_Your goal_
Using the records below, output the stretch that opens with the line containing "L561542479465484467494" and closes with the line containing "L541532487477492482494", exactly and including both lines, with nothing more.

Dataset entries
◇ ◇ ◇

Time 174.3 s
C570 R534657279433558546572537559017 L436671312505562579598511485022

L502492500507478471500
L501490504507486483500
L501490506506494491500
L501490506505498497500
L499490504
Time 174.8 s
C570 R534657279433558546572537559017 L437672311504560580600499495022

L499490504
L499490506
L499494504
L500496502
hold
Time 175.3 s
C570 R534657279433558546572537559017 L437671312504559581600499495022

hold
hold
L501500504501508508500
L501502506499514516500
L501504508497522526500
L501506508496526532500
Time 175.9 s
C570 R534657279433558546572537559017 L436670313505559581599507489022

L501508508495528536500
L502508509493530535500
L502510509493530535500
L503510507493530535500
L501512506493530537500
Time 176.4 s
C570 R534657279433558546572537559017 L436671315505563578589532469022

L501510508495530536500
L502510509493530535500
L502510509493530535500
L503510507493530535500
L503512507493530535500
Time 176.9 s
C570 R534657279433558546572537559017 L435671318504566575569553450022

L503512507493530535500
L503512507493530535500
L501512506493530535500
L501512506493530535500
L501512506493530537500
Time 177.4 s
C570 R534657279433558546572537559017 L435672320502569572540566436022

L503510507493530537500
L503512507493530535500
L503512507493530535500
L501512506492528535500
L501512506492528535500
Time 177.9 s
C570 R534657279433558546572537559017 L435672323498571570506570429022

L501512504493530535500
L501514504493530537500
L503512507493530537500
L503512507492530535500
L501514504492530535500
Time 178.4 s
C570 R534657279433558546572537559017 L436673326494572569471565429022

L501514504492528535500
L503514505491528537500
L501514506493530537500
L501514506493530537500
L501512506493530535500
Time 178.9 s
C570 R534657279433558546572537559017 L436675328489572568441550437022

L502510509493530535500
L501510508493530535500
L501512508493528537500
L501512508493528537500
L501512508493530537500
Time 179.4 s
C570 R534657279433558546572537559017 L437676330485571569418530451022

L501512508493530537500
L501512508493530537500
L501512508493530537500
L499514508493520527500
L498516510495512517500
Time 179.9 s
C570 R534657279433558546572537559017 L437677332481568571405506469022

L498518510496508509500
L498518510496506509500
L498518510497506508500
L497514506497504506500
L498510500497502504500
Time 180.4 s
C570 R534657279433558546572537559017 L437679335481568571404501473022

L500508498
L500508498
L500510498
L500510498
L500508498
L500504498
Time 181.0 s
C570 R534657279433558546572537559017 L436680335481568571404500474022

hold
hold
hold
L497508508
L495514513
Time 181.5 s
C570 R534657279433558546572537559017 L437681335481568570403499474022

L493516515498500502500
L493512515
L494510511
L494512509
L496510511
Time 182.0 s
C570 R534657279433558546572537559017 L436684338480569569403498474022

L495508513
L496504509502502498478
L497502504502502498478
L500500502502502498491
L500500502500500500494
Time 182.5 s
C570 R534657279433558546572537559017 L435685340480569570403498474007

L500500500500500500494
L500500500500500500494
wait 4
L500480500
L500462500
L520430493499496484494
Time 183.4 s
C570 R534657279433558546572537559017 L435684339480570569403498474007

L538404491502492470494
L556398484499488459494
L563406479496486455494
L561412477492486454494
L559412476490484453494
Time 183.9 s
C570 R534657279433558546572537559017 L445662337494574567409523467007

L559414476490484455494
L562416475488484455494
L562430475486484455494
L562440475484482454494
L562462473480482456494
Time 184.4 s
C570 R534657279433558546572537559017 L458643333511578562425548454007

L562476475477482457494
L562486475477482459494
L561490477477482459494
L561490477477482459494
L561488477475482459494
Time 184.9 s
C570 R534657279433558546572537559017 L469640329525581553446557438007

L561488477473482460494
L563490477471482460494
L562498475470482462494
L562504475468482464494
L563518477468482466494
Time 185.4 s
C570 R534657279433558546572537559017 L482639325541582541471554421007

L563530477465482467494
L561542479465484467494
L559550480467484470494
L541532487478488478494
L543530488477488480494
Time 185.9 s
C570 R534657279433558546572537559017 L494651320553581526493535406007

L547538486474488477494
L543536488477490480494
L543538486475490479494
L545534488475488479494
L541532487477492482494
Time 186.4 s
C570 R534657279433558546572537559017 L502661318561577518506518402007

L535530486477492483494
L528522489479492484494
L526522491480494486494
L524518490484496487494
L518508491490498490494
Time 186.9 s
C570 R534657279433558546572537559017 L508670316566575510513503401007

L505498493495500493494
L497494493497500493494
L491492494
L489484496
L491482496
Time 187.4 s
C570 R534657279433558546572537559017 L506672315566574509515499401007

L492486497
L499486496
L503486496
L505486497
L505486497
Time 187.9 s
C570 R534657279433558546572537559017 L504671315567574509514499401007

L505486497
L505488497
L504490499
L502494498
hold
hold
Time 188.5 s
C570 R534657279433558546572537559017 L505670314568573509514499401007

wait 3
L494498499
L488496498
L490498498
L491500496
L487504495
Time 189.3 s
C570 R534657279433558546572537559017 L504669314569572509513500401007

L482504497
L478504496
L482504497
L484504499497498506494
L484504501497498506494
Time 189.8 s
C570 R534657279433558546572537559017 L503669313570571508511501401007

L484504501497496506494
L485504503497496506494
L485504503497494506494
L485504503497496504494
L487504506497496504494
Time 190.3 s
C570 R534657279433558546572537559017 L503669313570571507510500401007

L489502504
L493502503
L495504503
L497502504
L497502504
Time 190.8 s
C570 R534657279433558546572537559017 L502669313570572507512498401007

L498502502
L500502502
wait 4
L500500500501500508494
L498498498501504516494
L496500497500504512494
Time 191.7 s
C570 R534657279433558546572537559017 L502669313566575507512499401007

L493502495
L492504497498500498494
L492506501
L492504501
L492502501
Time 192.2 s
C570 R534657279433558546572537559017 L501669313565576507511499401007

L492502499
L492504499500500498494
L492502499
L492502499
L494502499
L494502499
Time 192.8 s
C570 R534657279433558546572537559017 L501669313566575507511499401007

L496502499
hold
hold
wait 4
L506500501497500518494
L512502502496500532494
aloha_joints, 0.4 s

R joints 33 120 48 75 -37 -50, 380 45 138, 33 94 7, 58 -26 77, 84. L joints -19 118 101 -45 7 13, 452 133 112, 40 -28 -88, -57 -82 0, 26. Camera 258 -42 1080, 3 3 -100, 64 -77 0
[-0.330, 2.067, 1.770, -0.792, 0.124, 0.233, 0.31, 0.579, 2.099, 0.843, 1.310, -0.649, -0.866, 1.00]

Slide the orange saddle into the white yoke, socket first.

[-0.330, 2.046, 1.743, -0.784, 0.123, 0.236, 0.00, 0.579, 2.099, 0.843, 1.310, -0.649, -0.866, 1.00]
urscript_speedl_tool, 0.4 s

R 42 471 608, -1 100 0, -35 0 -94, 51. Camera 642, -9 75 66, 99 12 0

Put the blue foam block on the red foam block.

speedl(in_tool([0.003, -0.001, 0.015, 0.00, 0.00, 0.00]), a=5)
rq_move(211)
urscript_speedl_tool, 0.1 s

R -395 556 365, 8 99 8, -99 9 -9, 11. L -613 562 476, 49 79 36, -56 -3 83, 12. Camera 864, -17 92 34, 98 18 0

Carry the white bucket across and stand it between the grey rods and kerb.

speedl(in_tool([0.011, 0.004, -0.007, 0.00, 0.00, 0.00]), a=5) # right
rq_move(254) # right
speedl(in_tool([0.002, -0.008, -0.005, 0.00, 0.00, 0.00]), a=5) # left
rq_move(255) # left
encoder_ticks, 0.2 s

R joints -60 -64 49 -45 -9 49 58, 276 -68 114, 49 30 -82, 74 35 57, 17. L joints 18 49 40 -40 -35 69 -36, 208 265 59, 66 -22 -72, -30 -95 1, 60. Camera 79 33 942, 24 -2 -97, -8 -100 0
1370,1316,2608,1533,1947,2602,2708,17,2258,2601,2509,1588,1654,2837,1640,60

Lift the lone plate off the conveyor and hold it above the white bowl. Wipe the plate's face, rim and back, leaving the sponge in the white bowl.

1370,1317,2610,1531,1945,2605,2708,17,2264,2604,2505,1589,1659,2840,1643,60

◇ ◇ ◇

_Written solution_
L561542479465484467494
L559550480467484470494
L541532487478488478494
L543530488477488480494
Time 185.9 s
C570 R534657279433558546572537559017 L494651320553581526493535406007

L547538486474488477494
L543536488477490480494
L543538486475490479494
L545534488475488479494
L541532487477492482494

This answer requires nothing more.